Stanislav Mikhaĭlovich Menʹshikov (Станисла́в Миха́йлович Ме́ньшиков; 12 May 1927, in Moscow – 13 November 2014, in Amsterdam), was a Russian economist and former Soviet diplomat. He is the author of numerous publications in Russian and English including The Anatomy of Russian Capitalism, and a chapter in Capitalism, Communism and Coexistence. He was a professor at the Central Economic Mathematical Institute at the Russian Academy of Sciences in Moscow. Menshikov was married to fellow economist Larissa Klimenko-Menshikova.

==Soviet career==
He was formerly employed at the Institute of World Economy and International Relations of the Soviet Academy of Sciences during the attempted economic reforms of Nikita Khrushchev.
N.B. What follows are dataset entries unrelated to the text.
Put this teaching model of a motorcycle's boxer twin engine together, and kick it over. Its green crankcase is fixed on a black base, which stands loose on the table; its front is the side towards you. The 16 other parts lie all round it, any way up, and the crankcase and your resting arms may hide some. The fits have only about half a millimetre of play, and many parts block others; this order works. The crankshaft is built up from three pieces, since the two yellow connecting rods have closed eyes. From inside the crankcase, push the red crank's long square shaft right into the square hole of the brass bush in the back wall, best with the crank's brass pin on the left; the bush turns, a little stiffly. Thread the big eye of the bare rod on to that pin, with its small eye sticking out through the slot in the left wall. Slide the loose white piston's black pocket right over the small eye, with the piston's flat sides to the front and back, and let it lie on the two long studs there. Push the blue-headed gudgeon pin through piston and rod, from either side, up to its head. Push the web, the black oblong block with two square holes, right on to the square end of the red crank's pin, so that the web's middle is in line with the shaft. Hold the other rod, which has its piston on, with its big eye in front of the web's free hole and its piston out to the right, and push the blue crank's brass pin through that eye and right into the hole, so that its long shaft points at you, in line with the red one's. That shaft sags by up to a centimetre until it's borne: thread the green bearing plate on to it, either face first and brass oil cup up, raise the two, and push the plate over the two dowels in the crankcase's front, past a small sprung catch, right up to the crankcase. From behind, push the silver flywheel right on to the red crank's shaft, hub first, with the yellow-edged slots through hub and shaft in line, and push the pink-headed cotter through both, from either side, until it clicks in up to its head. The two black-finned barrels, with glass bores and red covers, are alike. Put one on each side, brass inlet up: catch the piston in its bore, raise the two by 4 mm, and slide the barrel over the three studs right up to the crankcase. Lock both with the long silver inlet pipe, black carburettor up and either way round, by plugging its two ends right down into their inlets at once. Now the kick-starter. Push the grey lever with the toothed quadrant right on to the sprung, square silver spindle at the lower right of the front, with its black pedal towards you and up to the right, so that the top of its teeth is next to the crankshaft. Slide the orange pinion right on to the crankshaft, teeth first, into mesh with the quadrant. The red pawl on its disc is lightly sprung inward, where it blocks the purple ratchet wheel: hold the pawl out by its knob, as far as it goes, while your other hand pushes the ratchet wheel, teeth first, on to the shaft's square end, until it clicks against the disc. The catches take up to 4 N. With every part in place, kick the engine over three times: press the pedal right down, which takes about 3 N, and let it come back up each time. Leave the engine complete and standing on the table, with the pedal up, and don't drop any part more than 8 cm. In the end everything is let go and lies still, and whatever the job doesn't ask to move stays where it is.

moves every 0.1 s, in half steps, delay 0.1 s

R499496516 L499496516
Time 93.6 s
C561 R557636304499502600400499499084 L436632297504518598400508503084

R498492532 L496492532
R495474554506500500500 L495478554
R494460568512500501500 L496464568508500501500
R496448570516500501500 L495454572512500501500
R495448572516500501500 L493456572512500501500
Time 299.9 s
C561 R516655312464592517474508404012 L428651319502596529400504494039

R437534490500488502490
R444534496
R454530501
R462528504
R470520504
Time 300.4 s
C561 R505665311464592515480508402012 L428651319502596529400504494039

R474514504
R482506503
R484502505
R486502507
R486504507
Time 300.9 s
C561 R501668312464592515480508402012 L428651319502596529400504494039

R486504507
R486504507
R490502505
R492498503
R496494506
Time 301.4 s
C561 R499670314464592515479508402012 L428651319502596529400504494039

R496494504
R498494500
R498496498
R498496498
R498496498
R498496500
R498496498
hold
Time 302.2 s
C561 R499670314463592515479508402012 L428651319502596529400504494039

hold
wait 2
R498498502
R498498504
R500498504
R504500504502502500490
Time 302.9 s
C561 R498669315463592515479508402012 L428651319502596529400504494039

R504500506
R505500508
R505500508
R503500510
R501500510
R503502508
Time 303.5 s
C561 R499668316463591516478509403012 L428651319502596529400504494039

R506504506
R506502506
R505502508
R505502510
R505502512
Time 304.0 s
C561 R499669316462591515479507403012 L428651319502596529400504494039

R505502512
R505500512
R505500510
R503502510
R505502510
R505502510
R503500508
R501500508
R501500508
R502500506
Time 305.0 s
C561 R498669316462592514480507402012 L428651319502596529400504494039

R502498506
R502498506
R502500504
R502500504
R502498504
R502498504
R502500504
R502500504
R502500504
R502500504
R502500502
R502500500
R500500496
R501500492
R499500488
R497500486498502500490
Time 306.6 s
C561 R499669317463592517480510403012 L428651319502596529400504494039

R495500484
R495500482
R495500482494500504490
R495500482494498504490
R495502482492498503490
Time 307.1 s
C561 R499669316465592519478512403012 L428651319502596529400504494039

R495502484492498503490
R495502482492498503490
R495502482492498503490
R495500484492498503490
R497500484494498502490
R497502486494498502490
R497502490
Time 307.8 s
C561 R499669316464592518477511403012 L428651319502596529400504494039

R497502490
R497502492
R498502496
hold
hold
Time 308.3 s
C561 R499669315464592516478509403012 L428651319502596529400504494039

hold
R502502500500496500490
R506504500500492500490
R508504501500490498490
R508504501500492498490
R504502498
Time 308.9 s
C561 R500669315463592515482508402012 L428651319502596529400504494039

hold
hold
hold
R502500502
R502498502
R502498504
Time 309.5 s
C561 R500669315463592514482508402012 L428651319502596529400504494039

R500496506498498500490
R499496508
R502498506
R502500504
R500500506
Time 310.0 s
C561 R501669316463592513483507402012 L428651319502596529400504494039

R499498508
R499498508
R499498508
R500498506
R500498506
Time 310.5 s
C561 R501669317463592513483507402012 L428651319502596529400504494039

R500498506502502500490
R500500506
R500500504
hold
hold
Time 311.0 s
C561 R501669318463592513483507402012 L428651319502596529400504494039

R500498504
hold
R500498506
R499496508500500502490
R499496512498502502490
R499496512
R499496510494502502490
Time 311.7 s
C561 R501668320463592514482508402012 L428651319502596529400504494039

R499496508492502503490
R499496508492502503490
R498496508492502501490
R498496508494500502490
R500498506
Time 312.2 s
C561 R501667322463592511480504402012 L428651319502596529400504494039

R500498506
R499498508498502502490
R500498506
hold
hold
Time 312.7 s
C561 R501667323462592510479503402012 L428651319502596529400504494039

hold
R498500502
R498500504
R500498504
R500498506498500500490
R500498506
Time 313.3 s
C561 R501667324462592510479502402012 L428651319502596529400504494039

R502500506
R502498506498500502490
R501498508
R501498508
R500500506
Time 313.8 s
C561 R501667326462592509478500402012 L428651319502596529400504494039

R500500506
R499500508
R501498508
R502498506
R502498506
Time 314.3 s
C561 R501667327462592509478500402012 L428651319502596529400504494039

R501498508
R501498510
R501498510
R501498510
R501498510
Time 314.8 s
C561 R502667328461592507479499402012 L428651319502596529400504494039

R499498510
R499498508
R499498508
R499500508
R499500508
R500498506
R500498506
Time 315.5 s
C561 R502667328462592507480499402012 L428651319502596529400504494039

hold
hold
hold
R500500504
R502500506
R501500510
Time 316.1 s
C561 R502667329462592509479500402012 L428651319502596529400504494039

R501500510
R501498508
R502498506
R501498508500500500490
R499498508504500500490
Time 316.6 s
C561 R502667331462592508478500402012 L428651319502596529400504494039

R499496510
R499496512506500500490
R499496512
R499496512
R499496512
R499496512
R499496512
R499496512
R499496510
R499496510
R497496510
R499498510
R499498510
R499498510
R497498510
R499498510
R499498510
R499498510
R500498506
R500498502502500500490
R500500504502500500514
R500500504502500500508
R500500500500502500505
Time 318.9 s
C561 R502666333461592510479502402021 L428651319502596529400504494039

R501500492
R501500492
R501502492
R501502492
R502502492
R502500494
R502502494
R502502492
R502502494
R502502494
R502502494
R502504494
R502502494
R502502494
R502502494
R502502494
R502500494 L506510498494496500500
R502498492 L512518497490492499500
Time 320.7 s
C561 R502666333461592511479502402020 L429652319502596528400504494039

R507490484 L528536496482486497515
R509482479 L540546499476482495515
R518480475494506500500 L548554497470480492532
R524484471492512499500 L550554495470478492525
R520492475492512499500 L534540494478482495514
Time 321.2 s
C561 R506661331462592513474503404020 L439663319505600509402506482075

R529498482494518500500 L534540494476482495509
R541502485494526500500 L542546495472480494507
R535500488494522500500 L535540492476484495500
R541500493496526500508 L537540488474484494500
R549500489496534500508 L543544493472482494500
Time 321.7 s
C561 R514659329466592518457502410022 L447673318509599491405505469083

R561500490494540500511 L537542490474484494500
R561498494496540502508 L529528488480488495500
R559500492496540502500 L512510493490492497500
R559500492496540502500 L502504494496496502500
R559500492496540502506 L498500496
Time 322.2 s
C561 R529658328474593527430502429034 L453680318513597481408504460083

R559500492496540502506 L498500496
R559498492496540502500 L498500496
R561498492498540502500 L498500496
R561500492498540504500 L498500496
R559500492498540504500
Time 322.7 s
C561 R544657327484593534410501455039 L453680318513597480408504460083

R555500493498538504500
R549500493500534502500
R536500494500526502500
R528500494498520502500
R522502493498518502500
In the late 1970s, Menshikov spent six years on the Secretariat of the United Nations in New York, during which time he was often asked to comment upon the U.S. economy by The New York Times. During the 1980s, he served as a spokesman for the Soviet government on U.S. television.

==Post-Soviet career==
Menshikov has published and commented on questions of economic transition. He co-authored Capitalism, Communism and Coexistence with John Kenneth Galbraith and wrote The Anatomy of Russian Capitalism. He has been active with the LaRouche Movement's Schiller Institute and has spoken at their conferences, along with Russian politician and author Sergey Glazyev. The English translation of Menshikov's book, The Anatomy of Russian Capitalism, was published by LaRouche's Executive Intelligence Review. In addition, he took part in panel discussion along with the Dalai Lama, David Bohm and Robert Rauschenberg on the topic of "From Fragmentation to Wholeness" in a video released by the Yale Forum on Religion and Ecology. Menshikov also authored a Russian-language book on the subject of a "compassionate economy" in response to request from the Dalai Lama.